For some strange reason, I’m more scared of what will happen if Saint comes in here than the fact that a potentially murderous, stalking psycho is standing somewhere behind me, watching us intently.

“I’ll be alright,” I say with a dismissing nod, my fingers shaking as I hold the edge of the door.

Saint stills as if unsure about leaving me alone or not.

“Should I stop by later?” he asks, his eyes carrying the weight of his worry.

“Just…text me tonight.” I sigh. “Get your Jeep taken care of.”

He pauses, and I can see a thought cross his mind. The message on that brick, whatever it was, clearly haunts him enough to be worried about my safety.

“Alright,” he whispers, his shoulders slumping. “I’m so sorry this happened, Briony.”

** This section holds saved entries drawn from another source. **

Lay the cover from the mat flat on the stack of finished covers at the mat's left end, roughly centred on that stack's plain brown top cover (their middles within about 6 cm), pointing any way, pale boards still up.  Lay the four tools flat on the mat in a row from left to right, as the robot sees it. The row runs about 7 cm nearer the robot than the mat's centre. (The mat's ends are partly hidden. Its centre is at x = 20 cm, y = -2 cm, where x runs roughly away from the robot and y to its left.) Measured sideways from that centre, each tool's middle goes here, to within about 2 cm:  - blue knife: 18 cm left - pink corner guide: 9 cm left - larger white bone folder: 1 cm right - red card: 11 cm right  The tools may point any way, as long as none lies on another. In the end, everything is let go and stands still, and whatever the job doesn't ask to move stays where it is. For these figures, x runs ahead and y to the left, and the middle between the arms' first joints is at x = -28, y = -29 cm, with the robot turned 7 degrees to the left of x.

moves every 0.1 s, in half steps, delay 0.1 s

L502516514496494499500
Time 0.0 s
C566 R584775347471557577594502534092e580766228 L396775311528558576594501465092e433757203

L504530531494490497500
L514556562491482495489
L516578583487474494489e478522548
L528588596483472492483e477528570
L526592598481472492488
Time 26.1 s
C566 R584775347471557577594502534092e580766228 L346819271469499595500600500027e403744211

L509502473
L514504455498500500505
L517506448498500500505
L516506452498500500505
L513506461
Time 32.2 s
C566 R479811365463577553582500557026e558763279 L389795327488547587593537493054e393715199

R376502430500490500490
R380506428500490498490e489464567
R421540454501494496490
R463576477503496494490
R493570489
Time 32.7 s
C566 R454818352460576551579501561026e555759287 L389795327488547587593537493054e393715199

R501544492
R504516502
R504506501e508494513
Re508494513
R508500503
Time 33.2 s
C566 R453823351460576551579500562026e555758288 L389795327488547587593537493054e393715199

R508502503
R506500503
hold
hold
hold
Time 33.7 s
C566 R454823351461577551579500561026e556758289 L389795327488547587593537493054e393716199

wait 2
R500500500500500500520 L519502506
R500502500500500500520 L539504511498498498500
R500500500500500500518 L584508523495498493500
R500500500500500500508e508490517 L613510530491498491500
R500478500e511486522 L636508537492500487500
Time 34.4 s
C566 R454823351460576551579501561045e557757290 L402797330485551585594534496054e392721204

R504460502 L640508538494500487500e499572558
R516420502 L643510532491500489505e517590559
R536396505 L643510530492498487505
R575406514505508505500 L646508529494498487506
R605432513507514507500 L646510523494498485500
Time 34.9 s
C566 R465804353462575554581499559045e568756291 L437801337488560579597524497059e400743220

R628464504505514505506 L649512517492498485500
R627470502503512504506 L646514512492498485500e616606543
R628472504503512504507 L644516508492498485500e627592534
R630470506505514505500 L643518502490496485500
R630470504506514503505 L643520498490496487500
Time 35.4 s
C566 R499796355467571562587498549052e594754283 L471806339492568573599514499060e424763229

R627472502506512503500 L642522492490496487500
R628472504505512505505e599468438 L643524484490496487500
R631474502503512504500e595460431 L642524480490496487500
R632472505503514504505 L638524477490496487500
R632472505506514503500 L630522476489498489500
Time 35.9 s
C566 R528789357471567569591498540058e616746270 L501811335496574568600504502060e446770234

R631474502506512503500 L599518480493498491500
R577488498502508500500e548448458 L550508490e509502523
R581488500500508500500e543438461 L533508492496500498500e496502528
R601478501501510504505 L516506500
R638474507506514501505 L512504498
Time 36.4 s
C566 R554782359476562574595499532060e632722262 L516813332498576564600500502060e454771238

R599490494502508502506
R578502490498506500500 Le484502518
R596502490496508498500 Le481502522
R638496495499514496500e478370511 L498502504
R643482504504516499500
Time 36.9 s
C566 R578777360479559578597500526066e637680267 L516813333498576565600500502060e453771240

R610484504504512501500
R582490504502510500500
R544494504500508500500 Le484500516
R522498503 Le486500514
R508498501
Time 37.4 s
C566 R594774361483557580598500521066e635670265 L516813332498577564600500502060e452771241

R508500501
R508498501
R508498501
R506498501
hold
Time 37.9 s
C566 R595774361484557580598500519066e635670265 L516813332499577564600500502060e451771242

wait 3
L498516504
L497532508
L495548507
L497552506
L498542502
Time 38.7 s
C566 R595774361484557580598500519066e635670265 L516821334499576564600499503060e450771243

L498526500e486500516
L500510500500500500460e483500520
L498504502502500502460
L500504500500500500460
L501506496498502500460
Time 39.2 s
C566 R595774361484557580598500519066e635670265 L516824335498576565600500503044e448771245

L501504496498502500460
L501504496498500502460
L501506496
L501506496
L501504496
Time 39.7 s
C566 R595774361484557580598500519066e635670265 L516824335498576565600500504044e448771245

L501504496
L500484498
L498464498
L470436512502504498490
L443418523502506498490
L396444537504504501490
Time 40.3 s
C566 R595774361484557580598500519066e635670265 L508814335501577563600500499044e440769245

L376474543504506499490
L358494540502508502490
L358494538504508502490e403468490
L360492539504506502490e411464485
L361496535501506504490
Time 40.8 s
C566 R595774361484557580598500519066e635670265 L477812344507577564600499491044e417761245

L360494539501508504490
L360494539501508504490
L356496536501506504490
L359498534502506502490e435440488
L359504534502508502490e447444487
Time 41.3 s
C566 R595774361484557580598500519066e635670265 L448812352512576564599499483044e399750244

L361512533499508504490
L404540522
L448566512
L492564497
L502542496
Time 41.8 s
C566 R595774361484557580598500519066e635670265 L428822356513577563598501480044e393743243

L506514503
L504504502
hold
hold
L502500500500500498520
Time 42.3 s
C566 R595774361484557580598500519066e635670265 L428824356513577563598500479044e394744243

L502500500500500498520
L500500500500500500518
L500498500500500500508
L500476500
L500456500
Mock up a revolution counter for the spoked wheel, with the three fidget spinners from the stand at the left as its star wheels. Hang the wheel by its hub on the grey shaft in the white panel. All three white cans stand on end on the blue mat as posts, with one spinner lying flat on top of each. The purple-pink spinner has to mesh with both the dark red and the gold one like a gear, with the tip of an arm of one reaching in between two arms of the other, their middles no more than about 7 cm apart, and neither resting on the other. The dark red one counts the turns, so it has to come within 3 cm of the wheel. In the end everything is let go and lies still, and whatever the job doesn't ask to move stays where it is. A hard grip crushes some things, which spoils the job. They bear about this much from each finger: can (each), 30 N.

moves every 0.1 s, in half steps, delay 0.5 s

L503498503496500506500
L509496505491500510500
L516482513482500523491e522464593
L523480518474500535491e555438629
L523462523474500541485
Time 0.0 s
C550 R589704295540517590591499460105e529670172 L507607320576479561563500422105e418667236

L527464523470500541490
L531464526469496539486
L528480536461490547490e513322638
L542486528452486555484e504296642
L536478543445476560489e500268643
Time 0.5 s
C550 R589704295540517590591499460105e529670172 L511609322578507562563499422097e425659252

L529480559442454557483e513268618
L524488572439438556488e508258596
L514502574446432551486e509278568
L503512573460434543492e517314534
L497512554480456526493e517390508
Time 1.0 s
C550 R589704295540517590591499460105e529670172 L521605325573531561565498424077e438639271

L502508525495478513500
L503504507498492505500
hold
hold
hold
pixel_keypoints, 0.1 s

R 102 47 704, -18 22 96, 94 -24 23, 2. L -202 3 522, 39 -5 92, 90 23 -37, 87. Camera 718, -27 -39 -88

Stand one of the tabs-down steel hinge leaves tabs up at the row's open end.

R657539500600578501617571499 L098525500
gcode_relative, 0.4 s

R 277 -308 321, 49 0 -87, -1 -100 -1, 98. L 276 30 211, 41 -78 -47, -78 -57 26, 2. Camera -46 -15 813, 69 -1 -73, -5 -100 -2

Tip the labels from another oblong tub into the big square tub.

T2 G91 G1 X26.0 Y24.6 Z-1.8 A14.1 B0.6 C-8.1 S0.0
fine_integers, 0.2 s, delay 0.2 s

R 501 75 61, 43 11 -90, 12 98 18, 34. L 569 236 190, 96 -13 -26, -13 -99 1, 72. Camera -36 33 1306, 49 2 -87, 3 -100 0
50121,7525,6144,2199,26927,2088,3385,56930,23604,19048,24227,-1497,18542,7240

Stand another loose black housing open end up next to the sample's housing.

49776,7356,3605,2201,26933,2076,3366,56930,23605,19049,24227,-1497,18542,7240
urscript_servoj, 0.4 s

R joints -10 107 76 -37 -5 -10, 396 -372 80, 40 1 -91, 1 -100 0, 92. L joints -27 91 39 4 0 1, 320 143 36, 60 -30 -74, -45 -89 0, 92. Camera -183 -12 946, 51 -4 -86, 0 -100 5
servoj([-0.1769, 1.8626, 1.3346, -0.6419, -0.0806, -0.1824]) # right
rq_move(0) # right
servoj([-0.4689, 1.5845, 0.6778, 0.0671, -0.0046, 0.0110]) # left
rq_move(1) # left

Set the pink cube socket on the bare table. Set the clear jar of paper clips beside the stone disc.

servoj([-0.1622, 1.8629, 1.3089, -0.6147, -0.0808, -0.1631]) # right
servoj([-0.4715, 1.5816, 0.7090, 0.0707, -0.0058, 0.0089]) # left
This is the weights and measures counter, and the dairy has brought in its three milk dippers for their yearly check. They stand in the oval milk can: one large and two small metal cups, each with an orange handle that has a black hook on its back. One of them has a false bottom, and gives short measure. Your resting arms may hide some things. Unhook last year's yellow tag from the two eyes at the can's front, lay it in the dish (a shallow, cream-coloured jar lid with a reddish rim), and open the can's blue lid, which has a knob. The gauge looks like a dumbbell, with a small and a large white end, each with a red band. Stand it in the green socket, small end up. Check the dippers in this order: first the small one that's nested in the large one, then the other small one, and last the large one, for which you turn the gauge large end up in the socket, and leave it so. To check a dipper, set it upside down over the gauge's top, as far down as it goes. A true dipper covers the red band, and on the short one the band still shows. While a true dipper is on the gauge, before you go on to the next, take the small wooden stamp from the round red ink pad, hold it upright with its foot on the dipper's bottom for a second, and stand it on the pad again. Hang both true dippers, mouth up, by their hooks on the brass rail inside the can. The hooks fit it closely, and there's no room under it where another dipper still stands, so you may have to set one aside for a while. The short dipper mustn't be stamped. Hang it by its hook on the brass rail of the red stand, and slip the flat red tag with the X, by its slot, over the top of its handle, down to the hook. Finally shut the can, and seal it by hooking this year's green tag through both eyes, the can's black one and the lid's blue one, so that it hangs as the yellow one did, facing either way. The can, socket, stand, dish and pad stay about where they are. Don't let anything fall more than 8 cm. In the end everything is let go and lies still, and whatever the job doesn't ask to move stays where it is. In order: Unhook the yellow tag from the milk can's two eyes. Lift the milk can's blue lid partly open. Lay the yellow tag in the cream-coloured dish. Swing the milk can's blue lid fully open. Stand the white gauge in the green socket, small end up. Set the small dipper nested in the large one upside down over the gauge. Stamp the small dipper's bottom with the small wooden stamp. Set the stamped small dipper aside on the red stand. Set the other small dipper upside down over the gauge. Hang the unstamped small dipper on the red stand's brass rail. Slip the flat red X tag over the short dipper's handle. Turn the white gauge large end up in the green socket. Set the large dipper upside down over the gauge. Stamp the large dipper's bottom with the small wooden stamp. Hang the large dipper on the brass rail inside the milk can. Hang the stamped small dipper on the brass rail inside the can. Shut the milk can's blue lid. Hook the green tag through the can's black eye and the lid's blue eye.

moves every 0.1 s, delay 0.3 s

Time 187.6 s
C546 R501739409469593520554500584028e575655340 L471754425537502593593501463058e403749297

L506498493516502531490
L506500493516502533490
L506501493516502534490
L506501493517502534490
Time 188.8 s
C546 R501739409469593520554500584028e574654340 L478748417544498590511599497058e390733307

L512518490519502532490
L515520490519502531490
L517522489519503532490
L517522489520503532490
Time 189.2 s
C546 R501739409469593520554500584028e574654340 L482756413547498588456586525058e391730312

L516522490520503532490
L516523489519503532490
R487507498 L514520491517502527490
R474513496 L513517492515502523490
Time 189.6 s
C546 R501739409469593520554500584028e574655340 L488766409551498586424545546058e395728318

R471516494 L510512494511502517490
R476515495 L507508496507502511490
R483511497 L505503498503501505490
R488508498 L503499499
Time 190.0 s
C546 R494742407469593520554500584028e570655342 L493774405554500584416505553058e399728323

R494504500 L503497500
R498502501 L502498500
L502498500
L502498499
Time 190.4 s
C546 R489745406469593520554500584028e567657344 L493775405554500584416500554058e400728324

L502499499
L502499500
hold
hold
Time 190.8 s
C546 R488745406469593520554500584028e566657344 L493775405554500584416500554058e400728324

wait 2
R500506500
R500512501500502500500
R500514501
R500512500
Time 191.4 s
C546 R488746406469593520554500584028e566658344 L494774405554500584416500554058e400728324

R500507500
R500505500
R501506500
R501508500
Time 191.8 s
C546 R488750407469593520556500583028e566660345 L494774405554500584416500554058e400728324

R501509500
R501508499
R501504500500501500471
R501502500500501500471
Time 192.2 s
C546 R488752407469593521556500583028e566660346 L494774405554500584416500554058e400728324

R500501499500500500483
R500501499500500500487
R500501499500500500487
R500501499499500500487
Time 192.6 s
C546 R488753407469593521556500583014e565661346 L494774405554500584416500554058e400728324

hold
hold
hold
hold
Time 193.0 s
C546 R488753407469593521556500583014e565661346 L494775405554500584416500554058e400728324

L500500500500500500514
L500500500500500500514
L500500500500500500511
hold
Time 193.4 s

He takes a step back down the stair of the porch, holding the railing as he stays facing me. Almost as if he finds a way to justify leaving me, he nods and finally turns, jogging back to his Jeep. I bite down on my bottom lip as I watch him pull away, the crunching of glass beneath the wheels a blood-tingling reminder of the man waiting behind me.

I close the door, letting out a shaky sigh as I feel him slide up behind me. With my eyes closed, I rest my forehead against the door, my blood turning cold in his presence.

“Such a good girl keeping that pretty little mouth shut,” he whispers in that cracked, rumbling tone against my neck, and I breathe in his memorable scent. The scent that floods my senses in a dizzying way.

With my palms flat against the door, he nuzzles the back of my head like a dangerous lion, assessing his captured prey. He moves my hair to the side, and before I can even think, I feel the sensation of a warm, flat tongue licking up the back of my neck. I shudder at the warmth I’ve never felt before as he says, “But you’d be a much better girl if you opened it up for me.”

My temperature rises at his indecent words.

His dirtied fingers slide their way up my left hand on the door, where there’s a decent-sized cut on my forefinger from his little brick-dropping game. The move is very reminiscent of the moment at the party when he pinned me to the door of that darkened bedroom.

“Dirtied my doll,” he says, clearly assessing the wound.

Peeling my palm from the wood, he brings my shaking hand back towards his mouth behind me. I feel the sensation of a warm, wet tongue lick a long stroke over the place where Saint’s lips were on the back of my hand.

He’s licking away the touch of everyone else on me. Cleaning me of their dirt in his own sick and twisted way. It explains the licking of the back of my neck where I described Jacob’s hands on me in that supply closet.

“Heal me, Lord, and I will be healed,” he quotes the bible behind me, making my breaths choppy and uncontrolled. “Save me and I will be saved,” he whispers softly. “For you are the one I praise.” Just as the cryptic words leave his lips, I feel the warmth of his mouth close around the bleeding finger.

With that warm tongue pressed against my wound, my head buzzes, the sensation running a direct line to the aching spot between my legs. I tighten my thighs, a breath slipping past my lips as he slowly sucks the length of it, caressing the wound with his tongue, coming off the end with a soft pop. My knees buckle into the door, but not before he catches me beneath my arms.

The crude act, meant to be entirely sexual, slithers its way into my veins. Heat replaces the cold blood, and that fever within me grows like wildfire in a field of dormant and dead brush.

My biggest fears and curiosities are combusting together like tiny bombs in the pit of my stomach.

Right and wrong dance together to the music of my own pitiful and weakened excuses, as I find myself locked in a slow dance with the devil himself.